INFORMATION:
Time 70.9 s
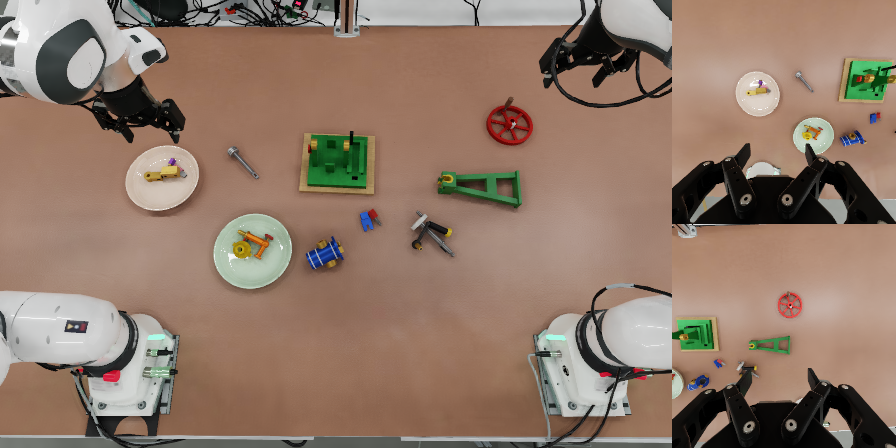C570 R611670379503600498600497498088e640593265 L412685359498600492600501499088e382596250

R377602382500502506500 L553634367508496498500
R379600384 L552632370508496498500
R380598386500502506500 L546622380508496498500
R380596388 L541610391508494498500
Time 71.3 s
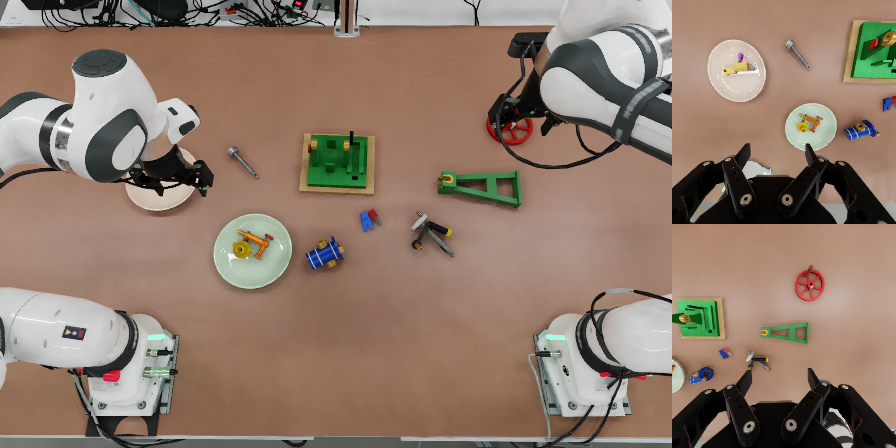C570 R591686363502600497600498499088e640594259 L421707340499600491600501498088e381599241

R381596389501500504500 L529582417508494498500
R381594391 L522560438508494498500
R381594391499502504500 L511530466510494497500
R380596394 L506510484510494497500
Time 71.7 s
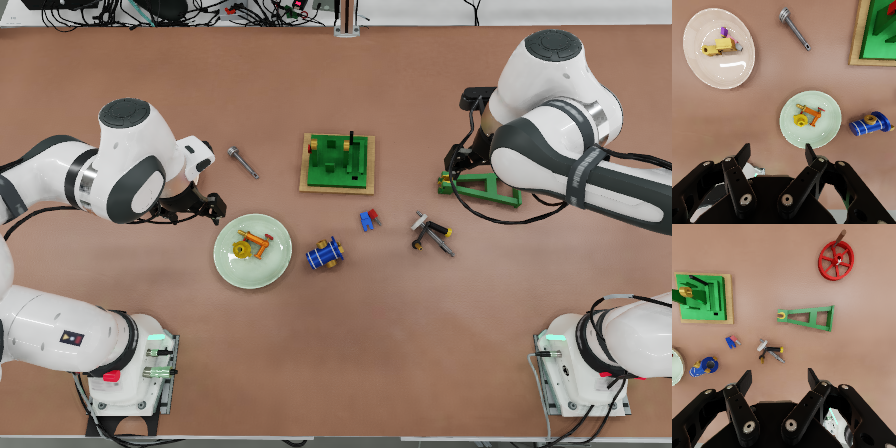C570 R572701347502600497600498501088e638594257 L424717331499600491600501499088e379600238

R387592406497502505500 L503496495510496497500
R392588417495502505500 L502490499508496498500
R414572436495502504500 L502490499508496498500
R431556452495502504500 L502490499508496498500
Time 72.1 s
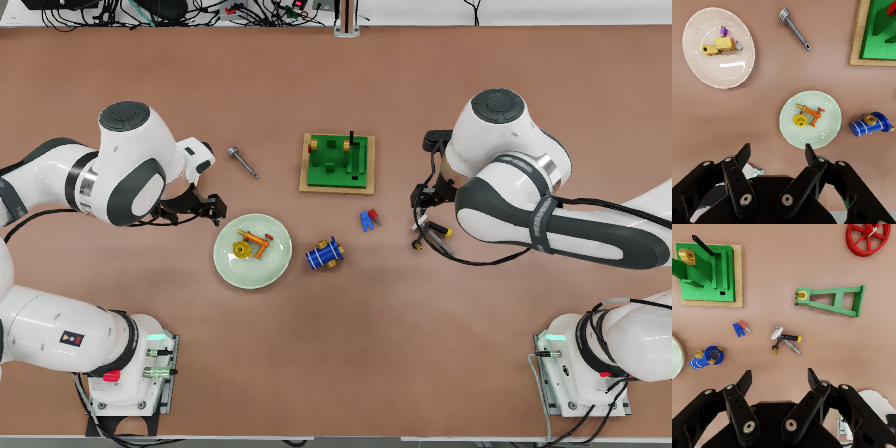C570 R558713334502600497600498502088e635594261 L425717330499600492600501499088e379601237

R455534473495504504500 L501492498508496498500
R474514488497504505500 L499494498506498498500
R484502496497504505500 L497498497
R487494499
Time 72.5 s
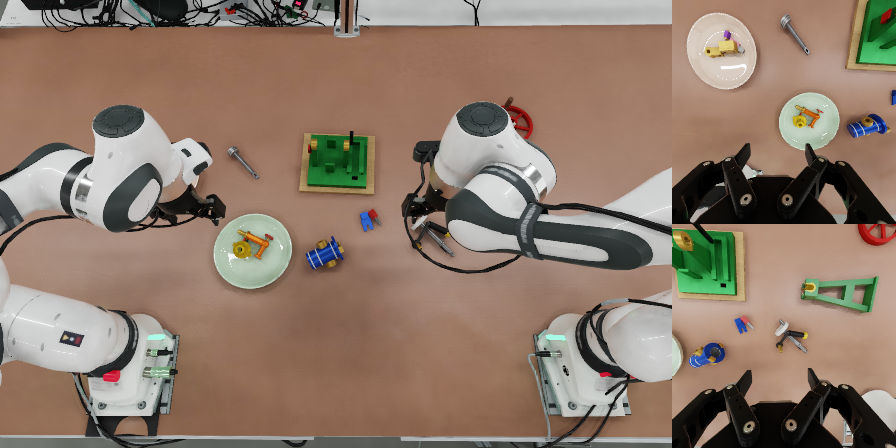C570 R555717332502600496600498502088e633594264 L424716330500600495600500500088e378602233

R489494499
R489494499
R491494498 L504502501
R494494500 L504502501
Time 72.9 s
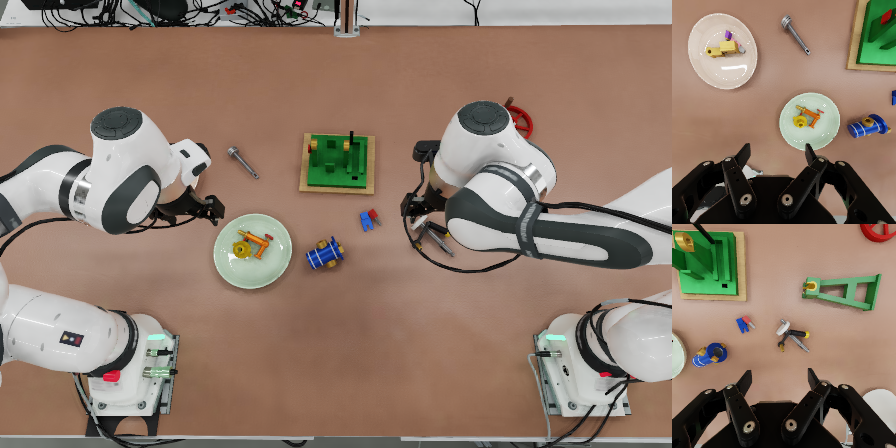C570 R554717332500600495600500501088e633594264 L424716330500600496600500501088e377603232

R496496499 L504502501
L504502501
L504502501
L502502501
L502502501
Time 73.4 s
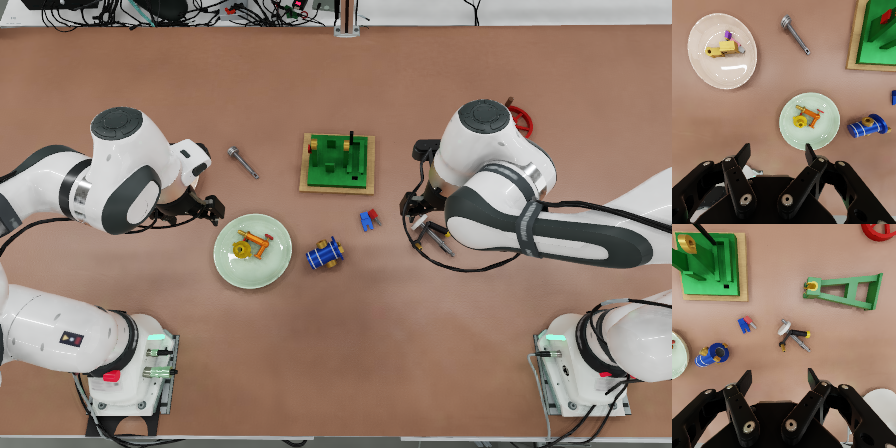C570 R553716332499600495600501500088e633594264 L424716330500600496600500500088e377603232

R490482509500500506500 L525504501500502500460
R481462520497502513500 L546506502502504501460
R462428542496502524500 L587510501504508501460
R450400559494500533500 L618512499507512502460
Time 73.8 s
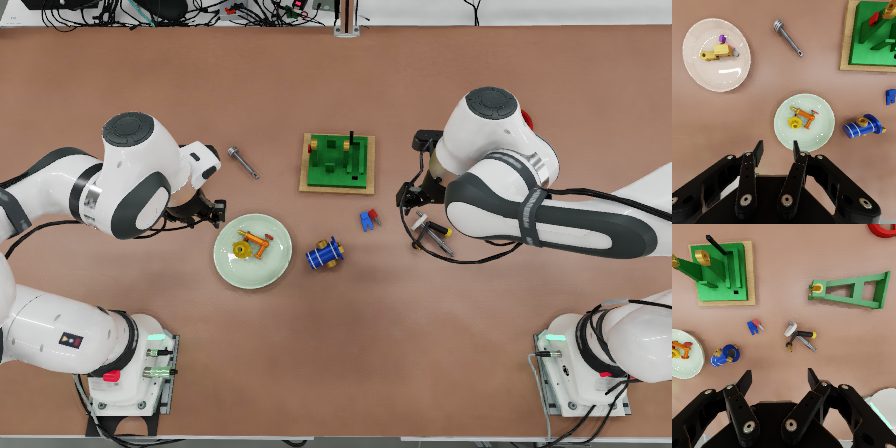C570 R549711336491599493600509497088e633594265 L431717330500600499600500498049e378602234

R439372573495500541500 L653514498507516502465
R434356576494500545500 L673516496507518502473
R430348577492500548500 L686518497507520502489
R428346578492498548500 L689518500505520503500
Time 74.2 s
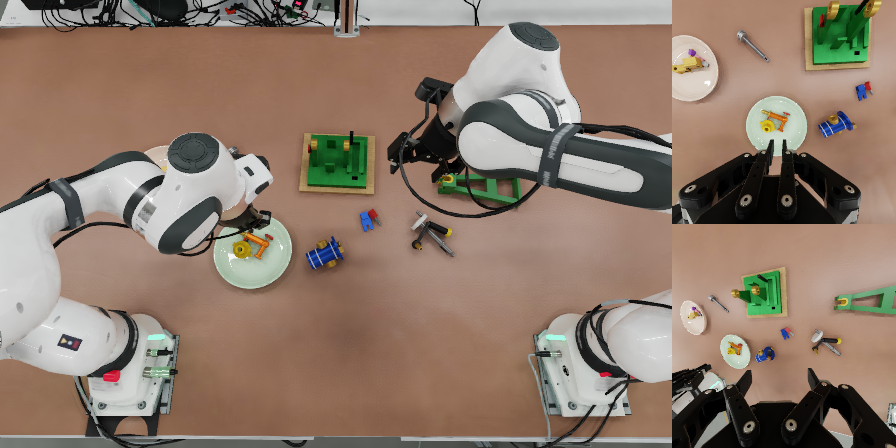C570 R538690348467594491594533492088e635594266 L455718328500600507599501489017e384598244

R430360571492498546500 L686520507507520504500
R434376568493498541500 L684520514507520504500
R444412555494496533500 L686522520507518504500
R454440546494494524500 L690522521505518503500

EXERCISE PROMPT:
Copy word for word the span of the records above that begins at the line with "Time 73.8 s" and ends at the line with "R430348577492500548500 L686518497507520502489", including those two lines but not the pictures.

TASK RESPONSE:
Time 73.8 s
C570 R549711336491599493600509497088e633594265 L431717330500600499600500498049e378602234

R439372573495500541500 L653514498507516502465
R434356576494500545500 L673516496507518502473
R430348577492500548500 L686518497507520502489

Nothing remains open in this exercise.